In keeping with the spirit of sustainable development, an old factory building (rather than a new structure) provided the basis for the showroom. Taking equal consideration to the building’s past is its future; the design also considers the venue’s long-term use beyond its service as a showroom.
It thus incorporates a club-like setting. Explains Lin, “The plan is to continually renew the programme and transform the space’s functionality in the future, section by section, to maximise its recycled output. However, the current main purpose is to use minimal construction to achieve a showroom with an air of ‘subtle happiness’.”
Lin continues, “The idea of ‘subtle happiness’ comes from the famous author Haruki Murakami. Its meaning is this: though it’s subtle and may be pedestrian, it’s a feeling of happiness that you’re completely sure of.”

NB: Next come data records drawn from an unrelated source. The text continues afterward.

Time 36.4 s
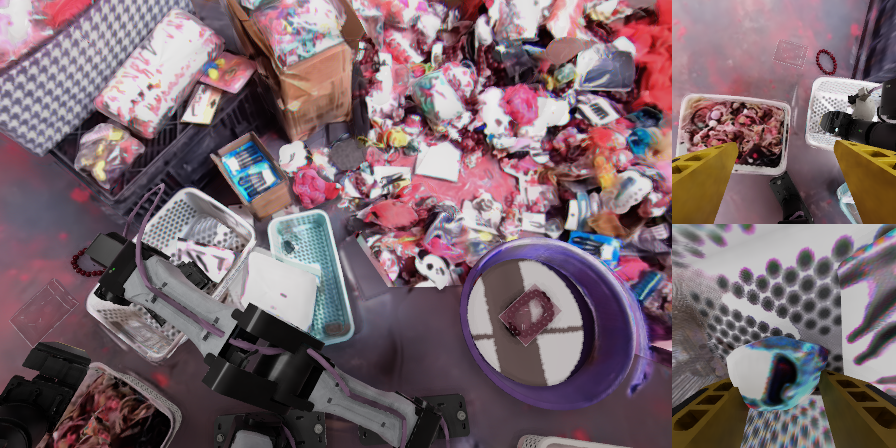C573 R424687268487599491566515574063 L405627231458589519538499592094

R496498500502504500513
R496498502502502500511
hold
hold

The showroom needed to display models of Capital Domain’s proposed Lahas Zone buildings, and also evoke the ‘green life’ that is planned for their inhabitants. To bring warmth and contrast to the building’s bare concrete facades, Lin designed timber elements that blur the thresholds of exterior and interior.

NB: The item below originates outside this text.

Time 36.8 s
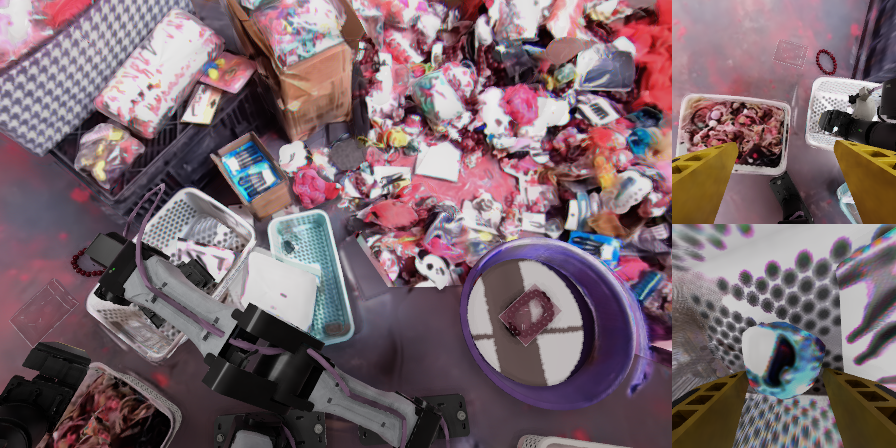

Backyards, verandahs and vertical gardens will feature prominently in the development, and the feeling of experiencing the outside from within was desired for the 760-square-metre showroom.
A giant timber-lined cavern structure thus serves as the showroom’s focal point. It incorporates recycled timber. Extending beyond the showroom’s façade as a portico, it draws visitors inside and then folds up and over the interior space to create the impression of a roof. The ‘roof’ is faceted to symbolise the intake of sunlight, and to reflect it on multiple surfaces.
In the other half of the showroom, concrete walls are proudly expressed to provide customers with a sense of assurance and confidence. Explains Lin, “The balance between the two distict sections creates a functional and emotional dialogue for customers, who can decide their dreams for their future lives.”
Lin believes that people should persue a more relaxed atmosphere for living, thus he controlled the showroom palette to depict a more peaceful life style. He says, “The whole showroom is set up like a little cafe … The subtle mood of the space is set for future occupants to project their dream lives … [and] to own ‘subtle happiness’ for themselves.”
Crox International Co Ltd
Photos © Ji-Shou Wang.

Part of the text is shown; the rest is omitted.